Ying Qian Wins Trilling Book Award for ‘Revolutionary Becomings’
Student Awards Committee hails her work as "an exemplar against which all other books we read had to measure up."
The Weatherhead East Asian Institute congratulates faculty member Ying Qian on winning the 50th Annual Lionel Trilling Book Award for her 2024 book Revolutionary Becomings: Documentary Media in Twentieth-Century China.
Ying Qian is Associate Professor of Chinese cinema and media in the Department of East Asian Languages and Cultures. Revolutionary Becomings traces the role documentary film played in the political turmoil of twentieth-century China—from the years preceding the fall of the Qing Dynasty in 1911, through the Republican era, and into the first decade post-Mao. Professor Qian discussed some of the book’s themes in an interview with Columbia News last summer:
"Cinema was among the 20th century’s most important forms of media, and documentary was particularly versatile and omnipresent. … Often produced and screened outside of film studios and theaters, documentary participated much more readily in political, industrial, military, and legal institutions and in social life than its fictional counterpart. Central to documentary’s mediating roles in revolutionary movements was its ability to build activist networks, transform political relationalities, and create new knowledge, all crucial for the directions and outcomes of revolutionary change."
Published by Columbia University Press, Revolutionary Becomings is a title in the Studies of the Weatherhead East Asian Institute series of monographs. It is also cross-listed in the book series Investigating Visible Evidence: New Challenges for Documentary.
The Lionel Trilling Book Award was inaugurated in 1976 in honor of Lionel Trilling, the Columbia College graduate (’25) and later professor who was also a widely published critic and one of America’s most prominent public intellectuals. It is awarded every year to a member of the faculty whose book published in the previous year is seen as upholding Trilling’s distinguished legacy. Earlier Trilling Book Award winners in East Asian Studies have included William Theodore deBary (1983), Carol Gluck (1987), and David Lurie (2012).
Part of what makes the Trilling Book Award special is that it’s driven by students—in the form of the Academic Awards Committee of the Columbia College Student Council. Representing a cross section of classes and academic disciplines, the Committee works its way through all the nominated books over the course of the academic year before they finally settle on the title they consider most deserving of recognition.

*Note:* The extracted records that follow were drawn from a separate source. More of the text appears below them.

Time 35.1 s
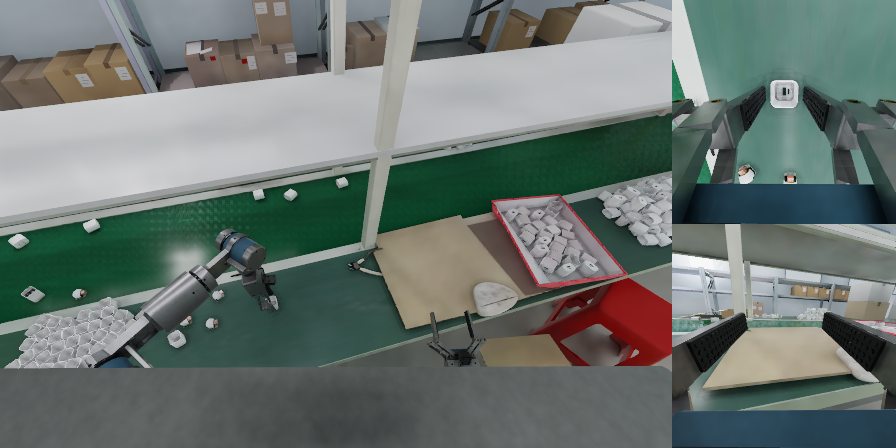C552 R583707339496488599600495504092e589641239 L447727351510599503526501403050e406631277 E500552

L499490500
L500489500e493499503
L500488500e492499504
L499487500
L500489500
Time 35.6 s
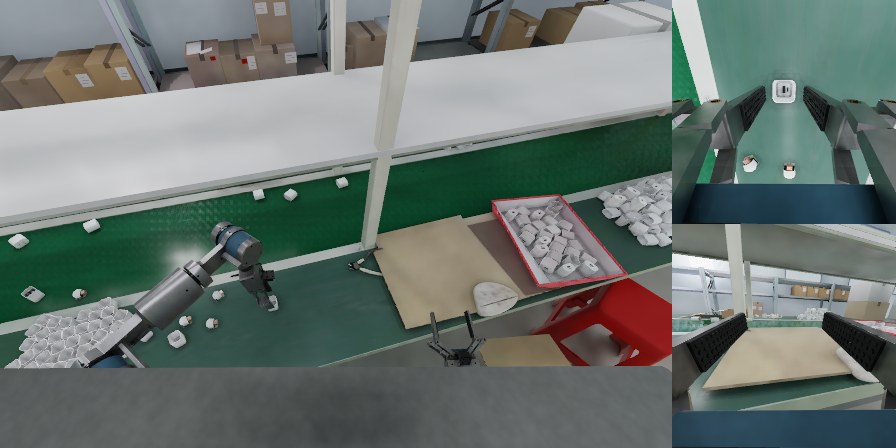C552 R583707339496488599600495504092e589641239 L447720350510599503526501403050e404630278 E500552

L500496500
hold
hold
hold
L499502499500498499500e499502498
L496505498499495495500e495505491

Professor Qian accepted the Trilling Book Award in a stirring ceremony in the Low Library Faculty Room on May 14. The introductory remarks by Academic Awards Committee member Zackery Cooper (CC’25) are worth quoting at length:
“The members of the committee, in reading Revolutionary Becomings, could not have imagined a book that more perfectly engages with [the] long, twisting trail of documentary and revolutionary political history, providing a committee, most of whom knew next to nothing about this subject before reading, with a grounding that kept us thoroughly engaged every moment along the way. The case studies and breadth of material involved in developing her thesis demonstrated a dedication to research that became an exemplar against which all other books we read had to measure up.”
Speaking at the award ceremony, Professor Qian thanked students, colleagues, and Columbia’s resourceful libraries, and paid tribute to the ecology of learning on campus. “My book, all books published on this campus, and all the student papers and research reports, come from the same collaborative milieu where students and teachers research, read, write and learn together.”
The Trilling Award is the second prestigious honor Revolutionary Becomings has garnered this year. In April, it won the book award for the History Division of the Association for Education in Journalism and Mass Communication (AEJMC). A judge on the AEJMC committee wrote that Professor Qian “expertly combines film history and the history of political propaganda to tell a new story of documentary in China during the twentieth century.”
Professor Qian will accept her AEJMC award in August, at the group’s annual national convention in San Francisco.